Migrants encounter many security problems on the Mexican side of the border.

“We already did for an intake of more than 100 families there,” Seruelo said, “and what’s common is that we see a lot of them have some form of interaction with the gang, either they were threatened, robbed, or raped.”

Seruelo talked with people from Haiti.

“They said it’s good that somehow there are a big number of them there, they were able to help each other,” he said. “But not those that are from Asia.”

When Seruelo talked to one Middle Eastern there, the person told him that because they don’t speak Spanish, they feel more vulnerable and don’t feel like they have a community there.

Along the U.S.-Mexico border, there is a lack of visibility for the Asian immigrant community. Juanita Molina, the Executive Director for Border Action Network, said, “There is a lack of discussion and acknowledgment of people coming and crossing this way.”

Death prevention – “That’s a humanitarian issue.”

Asian migrants from China, Korea, Vietnam, and India face the challenge of distance, it usually needs months or years of cover on their way to the U.S. border, making them incredibly vulnerable.

Molina said, “We see a lot of sick people come through, and we have experienced a very tragic loss.”

A six-year-old girl died after attempting to cross the U.S-Mexico border with her mother. Leaving from India, it took them about a year and a half to get to the border.

“She made it one mile into the United States,” said Molina. The little girl passed away due to sun exposure.

Molina said, “unfortunately, I don’t see much of a response from the federal government to prevent these deaths.”

The federal government has been putting a policy into force that pushes migrants to more and more dangerous areas.

In the last 15 years of death mapping and evaluation, Molina noticed people are dying closer to the international line at the Mexican border.

The extreme heat and cold of the desert cause life-threatening harm to the Asian migrants, who are malnourished, along with a lack of medical attention, and basic needs like water. Which has even been less accessible to them during the Covid-19 pandemic.

The primary responsibility in dealing with migrant death has been a voluntary response.

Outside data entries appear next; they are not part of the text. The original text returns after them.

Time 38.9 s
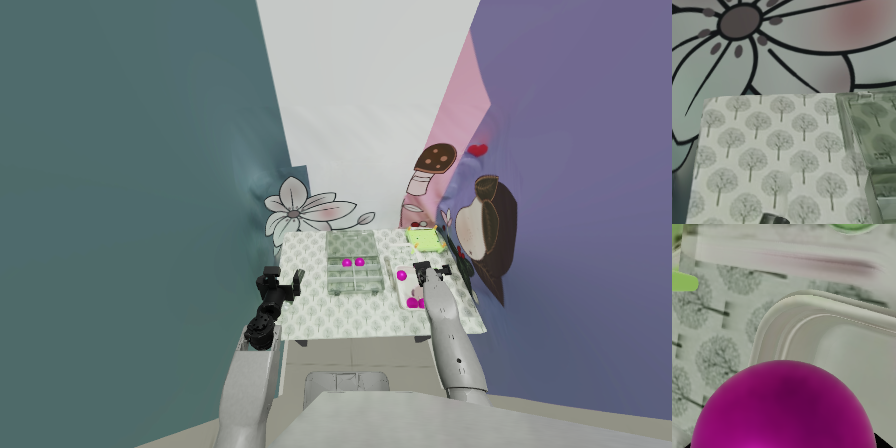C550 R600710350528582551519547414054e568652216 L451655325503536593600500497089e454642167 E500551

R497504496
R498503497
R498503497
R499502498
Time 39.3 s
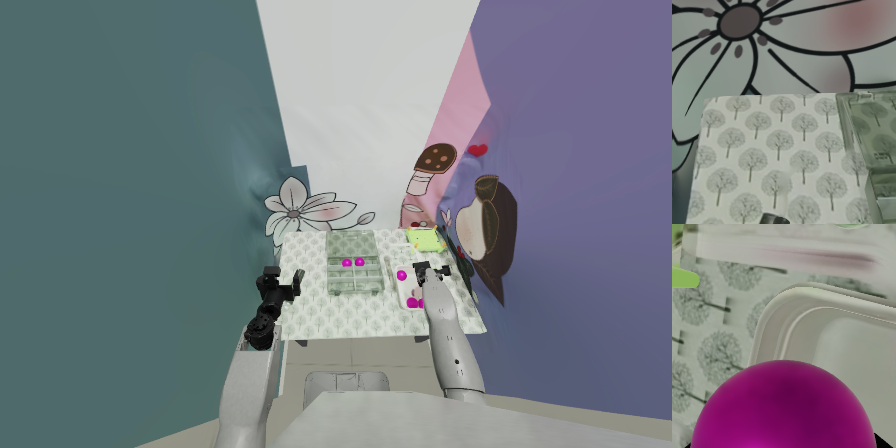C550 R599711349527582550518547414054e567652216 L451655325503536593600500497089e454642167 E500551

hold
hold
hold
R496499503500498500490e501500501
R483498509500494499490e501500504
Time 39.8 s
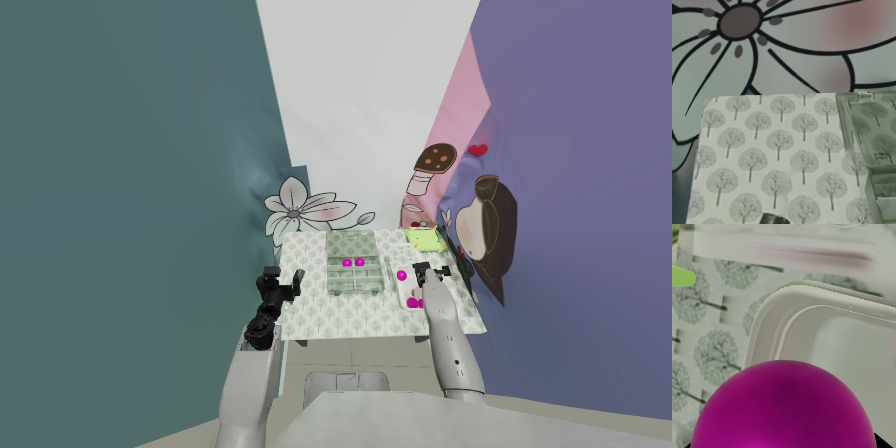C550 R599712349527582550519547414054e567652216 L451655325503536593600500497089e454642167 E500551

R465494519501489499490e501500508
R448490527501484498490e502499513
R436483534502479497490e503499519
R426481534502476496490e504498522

Molina said, “so literally volunteers are going to the desert, packed with water, or creating water stations, to try to prevent death due to dehydration.

As the pandemic went on and intensified, these volunteers were quarantined, “there was even less service in that area,” said Molina.

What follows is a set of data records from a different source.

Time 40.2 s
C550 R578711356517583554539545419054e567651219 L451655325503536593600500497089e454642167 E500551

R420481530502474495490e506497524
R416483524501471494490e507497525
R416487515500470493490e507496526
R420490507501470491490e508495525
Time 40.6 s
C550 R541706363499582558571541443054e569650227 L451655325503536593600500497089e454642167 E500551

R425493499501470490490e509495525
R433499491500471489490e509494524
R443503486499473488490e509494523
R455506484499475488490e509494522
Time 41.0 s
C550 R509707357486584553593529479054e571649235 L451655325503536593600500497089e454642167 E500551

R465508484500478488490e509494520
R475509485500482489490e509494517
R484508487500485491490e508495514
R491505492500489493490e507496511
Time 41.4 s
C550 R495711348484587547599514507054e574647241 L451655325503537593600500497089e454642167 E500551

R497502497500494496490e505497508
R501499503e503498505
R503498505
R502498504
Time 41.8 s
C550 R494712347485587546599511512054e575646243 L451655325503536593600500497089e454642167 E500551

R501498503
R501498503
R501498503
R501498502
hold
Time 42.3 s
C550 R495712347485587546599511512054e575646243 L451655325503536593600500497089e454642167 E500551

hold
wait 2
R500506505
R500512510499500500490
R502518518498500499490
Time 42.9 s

“That’s a humanitarian issue,” Celleri said.

“So it’s not right or wrong, it’s a human thing, it’s fulfilling necessities of life,” she said, “you know, I don’t think anybody wants somebody to die from thirst, so the work is much needed. “What’s sad is people don’t always see it that way,” said Celleri.

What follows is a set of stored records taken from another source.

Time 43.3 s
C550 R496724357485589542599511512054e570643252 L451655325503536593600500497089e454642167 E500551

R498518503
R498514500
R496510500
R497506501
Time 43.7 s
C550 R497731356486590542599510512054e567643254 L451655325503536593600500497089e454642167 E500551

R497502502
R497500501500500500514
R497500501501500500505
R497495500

The Border Angel, which is a non-profit organization that lets volunteers bring water to the isolated desert area where the migrants are likely to cross, told Celleri that they went out there and found their water container with holes in them, that was slid open by somebody else and they left the trash there, rather than letting the migrants receive the water.

Battling bias – Immigration as a privilege?

Molina said the perception for many Asian migrants is that there is some kind of ill intent in migrating to the United States to begin with.

Kate Shattuck, a 33 years old removal defense attorney at the Catholic Charity in Portland, Oregon, thinks that recently in the last four years, in particular, asylum seeking has been thought of or talked about as a privilege in the U.S. national conversation on immigration.

“Our experience has been, I think, a real counterpoint to that viewpoint,” Shattuck said, sigh after a sigh.

Shattuck has a case involving a family from the Middle East, who lived in a country with the majority of Muslims and have converted to a different faith.

“They have received threats from family members, and the police there have refused to protect them.” She said, “and they believe that they will be harmed.”

“It’s not a privilege to not be tortured,” said Professor Lynn Marcus at the University of Arizona James E. Rogers College of Law, ”it’s a right.”

Shattuck said, “ I wish that people would realize that asylum seekers are not trying to take advantage of a privilege, cutting the line, or manipulating the immigration system.”